Sumon backs it up, adding that delayed constipation from Imodium is something he and David both see in the ER all the time.

https://www.youtube.com/watch?v=uD5CkxawG_0

 

Vaccinations: What’s Necessary vs. Overkill?

So, do you need Dukoral for traveler’s diarrhea?

Nope. Sumon called it an “expensive Tic Tac” (shoutout to ID legend Isaac Bogoch for coining that phrase).

https://discover.research.utoronto.ca/19189-isaac-bogoch

Here’s what actually matters:
Hepatitis A & B – If you don’t have these, fix that before traveling.
Typhoid – If you’re going to India, Southeast Asia, or South America, get either the injectable (every 3 years) or oral version (every 5 years).
Yellow Fever – If your trip involves Brazil, Peru, or Africa, you’ll need it—and proof of vaccination might be required for entry.
Malaria Prophylaxis – If you’re traveling to a high-risk zone, take Malarone. Skipping it because “locals don’t take it” is a rookie mistake.
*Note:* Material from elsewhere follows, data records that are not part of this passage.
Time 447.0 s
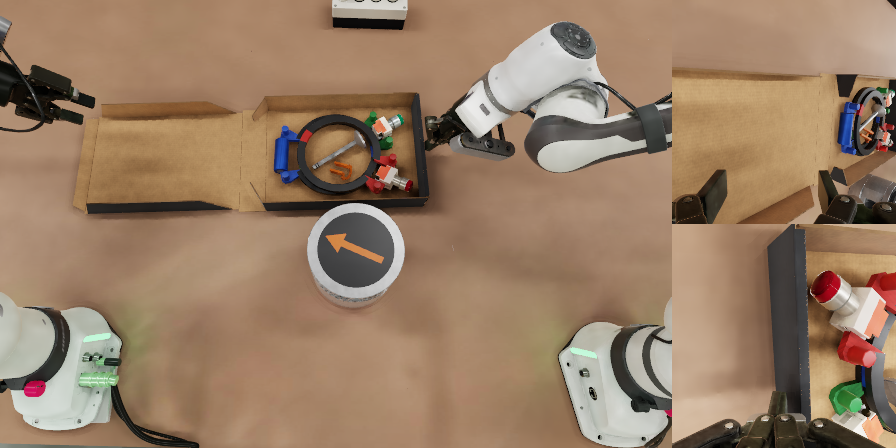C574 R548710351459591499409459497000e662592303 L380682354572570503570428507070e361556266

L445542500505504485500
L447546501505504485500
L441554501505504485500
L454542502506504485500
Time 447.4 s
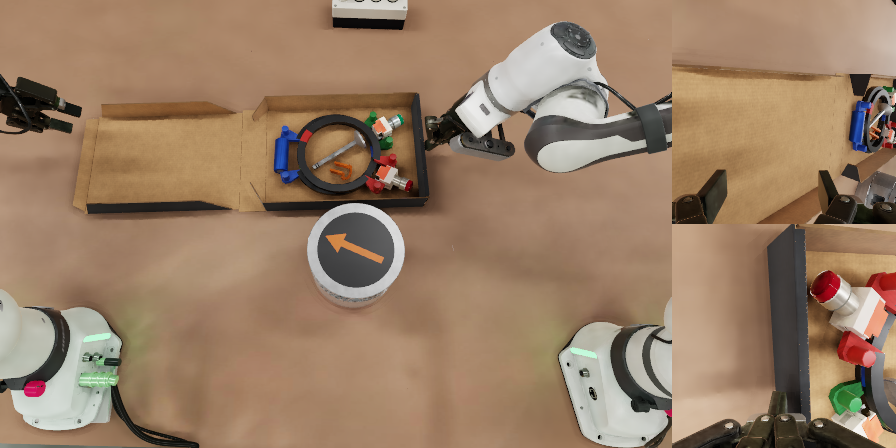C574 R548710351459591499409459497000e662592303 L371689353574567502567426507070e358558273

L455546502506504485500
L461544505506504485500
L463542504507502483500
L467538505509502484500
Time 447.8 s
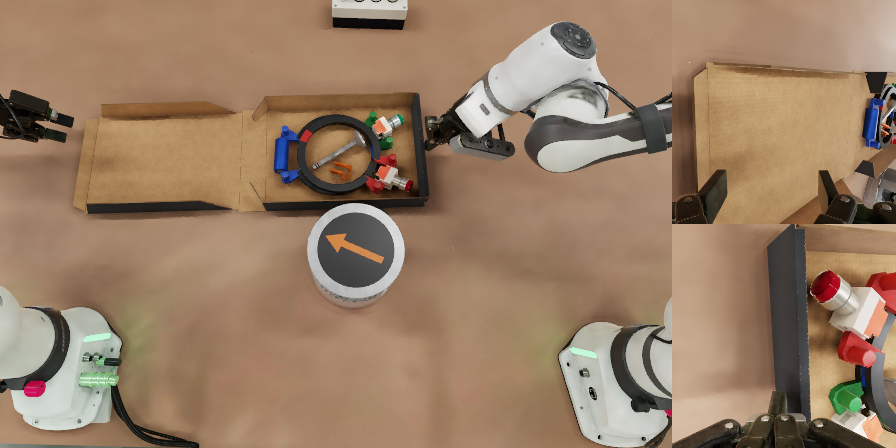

David and Sumon agree that rabies vaccines are situational—but if you’re bike touring through India, they’re worth considering.

https://www.mayoclinichealthsystem.org/hometown-health/speaking-of-health/questions-about-vaccines-and-travel


Medical Emergencies Abroad: What You Need to Know

Insurance matters. If you need evacuation, it’s going to cost you.
Google reviews for hospitals are a joke—but calling a trusted friend or checking academic hospital affiliations is key.
If you’re more than 30 minutes from a hospital, consider bringing an EpiPen.
Older travelers should rethink certain destinations. If you’re 80, maybe skip your first trip to remote India.

Sumon’s final take? The game doesn’t end when you land home. If you return from travel with a fever and no clear cause, get checked out ASAP. Malaria, dengue, and other tropical infections don’t care that you made it back to Canada.

 

Final Thoughts: Pack Smart, Travel Safe, and Avoid Senior Frogs

As this hilarious, insightful conversation wrapped up, one final takeaway emerged:

Travel medicine isn’t about being paranoid—it’s about being prepared. Whether it’s packing the right meds, avoiding unnecessary antibiotics, or knowing when to seek help, a little knowledge goes a long way.

Massive thanks to Dr. David Carr and Dr. Sumon Chakrabarti for this fast-paced, knowledge-packed chat. If nothing else, we now know that:
Dermabond can fix anything
Dukoral is a scam
Imodium has a dark side
Travel insurance is worth the money
For Grad Trips? No pills. No powders. Just say no.